ACLU Sues OC District Attorney Over Racial Justice Act Documents

Anthony D. Romero, Executive Director, A

Photo: Getty Images

SANTA ANA (CNS) - The American Civil Liberties teamed up with a local activist organization to sue Orange County District Attorney Todd Spitzer Wednesday for allegedly failing to comply with public records act requests for data regarding its handling of the new Racial Justice Act law.

The lawsuit was filed in Orange County Superior Court by the ACLU and Chicanxs Unidxs de Orange County.

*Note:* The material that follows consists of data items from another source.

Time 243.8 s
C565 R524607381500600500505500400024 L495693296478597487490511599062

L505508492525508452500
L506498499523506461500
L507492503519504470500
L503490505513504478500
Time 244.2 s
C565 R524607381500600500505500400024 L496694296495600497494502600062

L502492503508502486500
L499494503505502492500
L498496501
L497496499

The organizations filed five public records act requests to Spitzer's office in 2021 and 2022 "seeking prosecutorial data and other information relevant to the implementation of the Racial Justice Act," according to the lawsuit. "Four of these requests sought data reflecting prosecutorial actions and case outcomes, and one request sought prosecutorial policies, practices and training materials."

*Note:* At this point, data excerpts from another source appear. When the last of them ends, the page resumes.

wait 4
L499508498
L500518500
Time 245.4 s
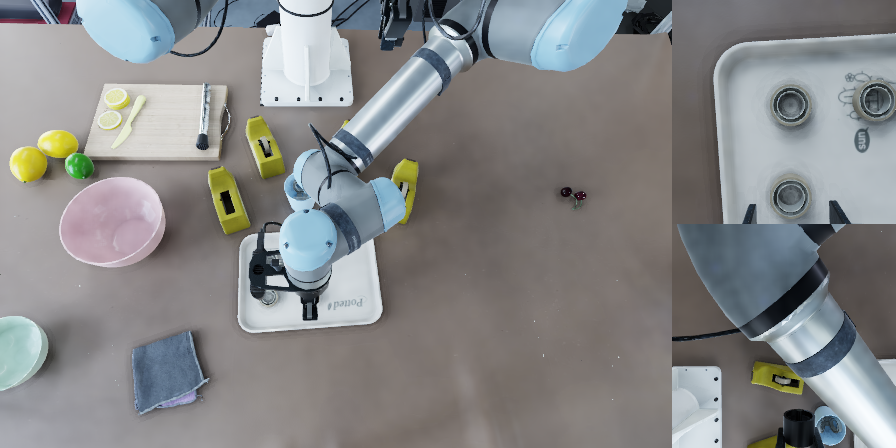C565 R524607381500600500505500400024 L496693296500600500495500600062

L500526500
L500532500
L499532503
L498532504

The District's Attorney's Office "has refused to produce any data, asserted overbroad and unsupported exemptions, withheld key policy documents, and rebuffed efforts to provide statutorily required information," the suit alleges.

District Attorney's Office spokeswoman Kimberly Edds said the office has "absolutely complied with the law in connection with the ACLU's numerous PRA requests, including resending previous responses when the ACLU claimed technical difficulties on its end which prevented it from receiving our responses."

Edds said the office has "sent 19 responses to the ACLU since their initial request in July 2021, including 14 monthly updates by email since August 2021. California law does not require government agencies to create new records for public records requests if the records do not already exist. We cannot produce records we do not have.

"The law safeguards taxpayers from being forced to respond to overly burdensome fishing expeditions. The ACLU's requests  that were denied were denied as a result of being either overly burdensome or records not in possession of the Orange County District Attorney's Office as allowed under the law."

The new law aims to eliminate systemic racism in criminal justice.

The lawsuit claims that the failure to respond to the public records request "is apparently standard practice."

Spitzer "is now refusing to produce the exact same data that the OCDA previously produced in 2019," the suit alleges. "Further, OCDA has also refused requests from public defenders who have sought data necessary to pursue Racial Justice Act claims in criminal court on behalf of people facing criminal charges, whether that information requested pursuant to the PRA or the Racial Justice Act."

The lawsuit notes that now-retired Orange County Superior Court Judge Gregg Prickett found that Spitzer had violated the Racial Justice Act when mulling whether to pursue the death penalty against a double-murder defendant in Newport Beach.

In the case of Jamon Buggs, Spitzer said, during a discussion on the death penalty with prosecutors, that he knew Black men in college who dated white women to increase their social status. Buggs, who is Black, was convicted of killing a man who had just made friends with the defendant's ex-girlfriend, who is white, as well as a woman, who was sleeping overnight with the man.

Edds disputed the ACLU's characterization of Prickett's ruling.

"There was absolutely no finding of actual bias by the district attorney as a violation of the Racial Justice Act. Any assertion to the contrary is patently false," Edds said.

When one of Buggs' attorneys asked Prickett at the sentencing hearing if he had found that Spitzer violated the Racial Justice Act Prickett replied that he had made that finding.

The ACLU had used data provided by Spitzer's office from 2017 and 2018 -- when his predecessor Tony Rackauckas was the county's top prosecutor -- to issue a report claiming "racial disparities in charging decisions," according to the lawsuit.

"For example, 2.1% of people in Orange County are Black, but Black people represented 5.8% of those criminally charged in the county," according to the lawsuit's citation of the report issued in February.

The Orange County District Attorney's Office "is also more likely to charge Black and Latinx people with felonies and sentencing enhancements than white people, and less likely to offer Black and Latinx people diversion as an alternative to incarceration," the lawsuit alleged.

Edds said it was a "frivolous lawsuit... that is completely divorced from reality."

Edds added in a statement that the ACLU's  "one and only goal is elect soft-on-crime district attorneys who will implement policies that endanger public safety and in fact harm the very communities of color they pretend to care about.

"Across the United States, the ACLU is hellbent on trying to destroy district attorney's offices while hiding behind the progressive soft-on-crime movement."